Sports Ziyech has the characteristics to be a captain, he's a leader’
Hakim Ziyech “has the characteristics to be a captain”, says former FC Twente team-mate Youness Mokhtar, with Chelsea told they have acquired “a leader” in the exciting winger.
Having played alongside Ziyech in the Netherlands, Mokhtar told football.london: “He has the characteristics to be a captain.
“He is a leader. If things are not going well, he tries to lead and show what he’s got and to make the team better.
“You have to win his trust. If you are an honest guy with him, he will give you all of him. And he wants to tell you the truth.
“Especially with the media, sometimes if you are telling something that’s not true about him, he will remember that and keep that in his mind and his heart. He’s not a boy who forgets things quickly. If you fly straight with him, you will see that he’s a very nice guy.”

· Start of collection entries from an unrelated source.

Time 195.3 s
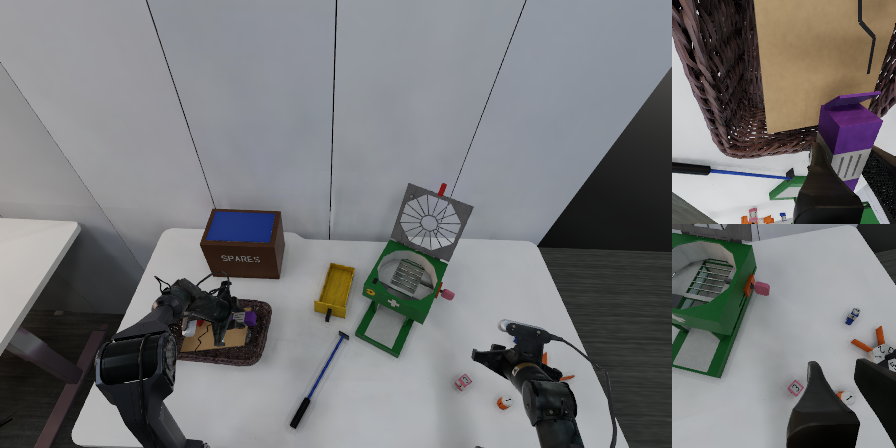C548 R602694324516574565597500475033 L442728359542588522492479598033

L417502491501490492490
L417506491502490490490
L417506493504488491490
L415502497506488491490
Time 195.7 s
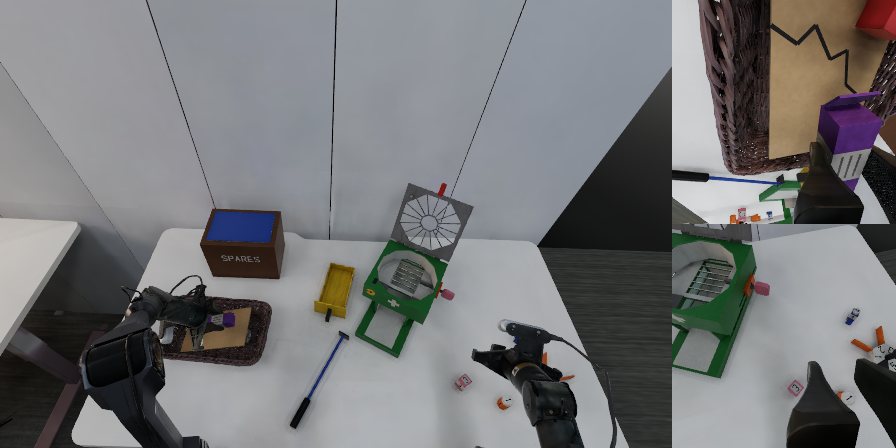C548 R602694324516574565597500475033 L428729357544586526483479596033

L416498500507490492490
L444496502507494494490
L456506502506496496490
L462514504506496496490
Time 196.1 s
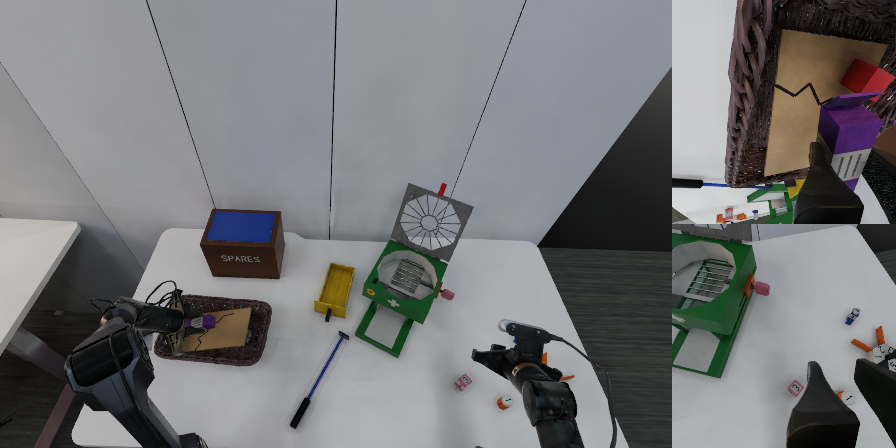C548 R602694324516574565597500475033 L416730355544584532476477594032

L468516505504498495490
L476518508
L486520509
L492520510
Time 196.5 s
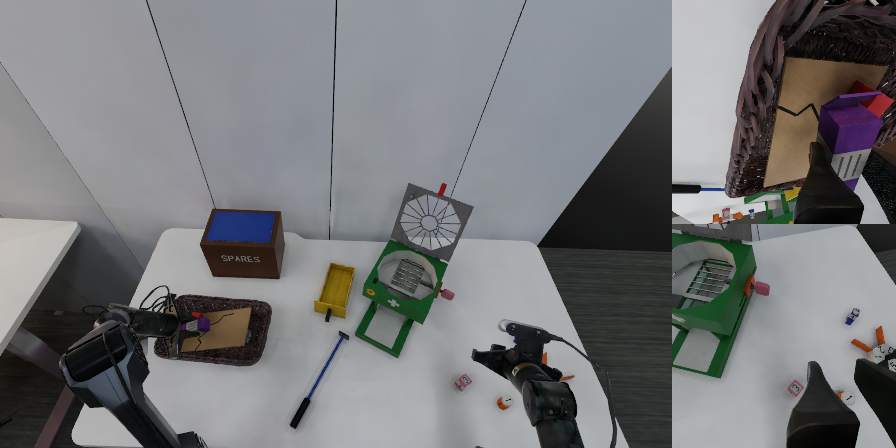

Mokhtar is also eager to point out that, despite his reputation at times, Ziyech is a bubbly character who should slot seamlessly into a star-studded squad at Chelsea.
He added: “He likes to make jokes.
“He likes to do both [jokes and pranks]. He used to do things like put Vaseline in your shoes, and we had a locker in the dressing room, and he’d put Vaseline on the handle or put water inside the locker so when you opened it you’d get wet. Those kinds of things. Funny things.”
Another former colleague, ex-Heerenveen star Jukka Raitala, has echoed those sentiments when discussing the qualities that he saw in a forward always destined to reach the top.
He said: “His body language could maybe show he was arrogant, which he wasn’t.
“Maybe his behaviour, because he was so confident, which I admired a lot, maybe that irritated some guys. He was very good with the ball; he liked to dribble and stuff like that.
“Sometimes you think a football player needs to be big and strong and stuff like that, but he wasn’t strong, so he used his other qualities. I don’t remember him struggling in like tackling situations. He was just so quick with the ball, and quick in his head that he was already in front of the opponent.”
“It was nice to watch him play, he was never stressed.
“Even though he was playing well, bigger clubs were interested, and I felt like sometimes a player could become nervous like, ‘OK bigger teams want me’ and stuff like that, but I felt like when it was time to play football he was performing well.
“In his head, he was never busy with other stuff, and that’s one of the reasons why he is now where he is. He can plug the things [distractions] from his head.”